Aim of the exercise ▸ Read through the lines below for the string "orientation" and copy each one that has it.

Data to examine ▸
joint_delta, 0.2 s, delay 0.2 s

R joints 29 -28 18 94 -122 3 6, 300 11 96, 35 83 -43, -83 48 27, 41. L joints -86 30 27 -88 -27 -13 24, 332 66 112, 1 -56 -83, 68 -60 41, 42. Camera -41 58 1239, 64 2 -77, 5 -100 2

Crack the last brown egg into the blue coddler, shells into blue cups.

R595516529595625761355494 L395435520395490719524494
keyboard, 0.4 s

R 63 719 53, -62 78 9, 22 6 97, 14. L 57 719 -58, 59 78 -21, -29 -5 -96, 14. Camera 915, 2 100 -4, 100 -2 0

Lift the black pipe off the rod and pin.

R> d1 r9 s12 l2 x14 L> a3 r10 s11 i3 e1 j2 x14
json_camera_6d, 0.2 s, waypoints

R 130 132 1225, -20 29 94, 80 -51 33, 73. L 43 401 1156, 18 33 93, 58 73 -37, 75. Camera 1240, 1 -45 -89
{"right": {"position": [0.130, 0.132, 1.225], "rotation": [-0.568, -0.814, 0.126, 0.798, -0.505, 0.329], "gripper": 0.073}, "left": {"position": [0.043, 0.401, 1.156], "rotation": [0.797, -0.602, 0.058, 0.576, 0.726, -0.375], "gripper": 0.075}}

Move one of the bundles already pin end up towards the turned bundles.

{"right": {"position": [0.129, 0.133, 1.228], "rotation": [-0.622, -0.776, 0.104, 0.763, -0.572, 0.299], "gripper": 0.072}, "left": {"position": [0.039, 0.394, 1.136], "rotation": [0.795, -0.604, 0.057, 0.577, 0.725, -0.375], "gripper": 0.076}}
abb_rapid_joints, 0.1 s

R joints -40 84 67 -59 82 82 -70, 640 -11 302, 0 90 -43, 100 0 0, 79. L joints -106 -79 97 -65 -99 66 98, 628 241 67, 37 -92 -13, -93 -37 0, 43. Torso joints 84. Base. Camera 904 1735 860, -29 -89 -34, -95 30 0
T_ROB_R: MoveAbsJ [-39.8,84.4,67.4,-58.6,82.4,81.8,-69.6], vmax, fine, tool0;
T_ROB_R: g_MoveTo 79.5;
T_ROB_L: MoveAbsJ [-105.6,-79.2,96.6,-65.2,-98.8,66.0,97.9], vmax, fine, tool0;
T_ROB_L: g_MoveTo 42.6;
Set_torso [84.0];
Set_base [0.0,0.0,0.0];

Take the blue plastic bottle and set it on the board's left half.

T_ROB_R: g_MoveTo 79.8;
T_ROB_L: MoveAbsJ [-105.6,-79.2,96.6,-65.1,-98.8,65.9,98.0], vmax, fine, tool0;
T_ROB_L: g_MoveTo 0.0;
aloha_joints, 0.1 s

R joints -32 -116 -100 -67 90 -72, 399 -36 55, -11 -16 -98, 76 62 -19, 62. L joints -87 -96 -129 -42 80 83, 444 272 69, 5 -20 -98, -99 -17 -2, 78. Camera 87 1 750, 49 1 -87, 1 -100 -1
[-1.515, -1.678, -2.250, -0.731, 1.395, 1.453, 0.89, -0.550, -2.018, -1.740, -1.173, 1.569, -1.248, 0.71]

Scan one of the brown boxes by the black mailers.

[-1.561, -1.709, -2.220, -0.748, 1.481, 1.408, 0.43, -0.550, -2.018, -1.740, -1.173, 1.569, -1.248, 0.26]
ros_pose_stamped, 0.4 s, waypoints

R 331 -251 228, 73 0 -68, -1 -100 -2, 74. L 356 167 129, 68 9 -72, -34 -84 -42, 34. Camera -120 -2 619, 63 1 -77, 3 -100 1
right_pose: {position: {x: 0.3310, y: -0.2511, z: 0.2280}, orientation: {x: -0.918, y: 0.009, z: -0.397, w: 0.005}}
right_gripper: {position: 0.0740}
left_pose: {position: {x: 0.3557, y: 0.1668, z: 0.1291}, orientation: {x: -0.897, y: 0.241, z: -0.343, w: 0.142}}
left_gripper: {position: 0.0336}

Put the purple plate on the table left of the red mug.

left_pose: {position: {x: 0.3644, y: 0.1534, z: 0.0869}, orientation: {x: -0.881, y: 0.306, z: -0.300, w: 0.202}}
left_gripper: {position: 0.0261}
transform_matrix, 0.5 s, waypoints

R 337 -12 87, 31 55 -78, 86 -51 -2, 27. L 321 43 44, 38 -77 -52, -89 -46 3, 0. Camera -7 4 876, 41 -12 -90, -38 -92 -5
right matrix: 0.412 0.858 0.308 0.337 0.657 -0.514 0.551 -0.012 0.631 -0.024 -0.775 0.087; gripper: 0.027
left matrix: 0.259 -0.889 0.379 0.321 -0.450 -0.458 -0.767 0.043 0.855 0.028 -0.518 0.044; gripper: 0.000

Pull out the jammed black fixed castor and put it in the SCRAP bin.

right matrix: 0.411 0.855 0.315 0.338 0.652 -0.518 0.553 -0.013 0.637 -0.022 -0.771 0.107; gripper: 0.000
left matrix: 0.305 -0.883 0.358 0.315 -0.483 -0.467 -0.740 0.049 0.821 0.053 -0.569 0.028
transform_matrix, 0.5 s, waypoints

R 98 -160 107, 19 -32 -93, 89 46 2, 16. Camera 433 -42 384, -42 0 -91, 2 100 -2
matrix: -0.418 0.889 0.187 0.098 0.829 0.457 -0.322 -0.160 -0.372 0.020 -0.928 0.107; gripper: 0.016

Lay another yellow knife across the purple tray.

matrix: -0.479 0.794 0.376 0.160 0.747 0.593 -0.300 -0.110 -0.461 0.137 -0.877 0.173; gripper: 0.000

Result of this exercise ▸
right_pose: {position: {x: 0.3310, y: -0.2511, z: 0.2280}, orientation: {x: -0.918, y: 0.009, z: -0.397, w: 0.005}}
left_pose: {position: {x: 0.3557, y: 0.1668, z: 0.1291}, orientation: {x: -0.897, y: 0.241, z: -0.343, w: 0.142}}
left_pose: {position: {x: 0.3644, y: 0.1534, z: 0.0869}, orientation: {x: -0.881, y: 0.306, z: -0.300, w: 0.202}}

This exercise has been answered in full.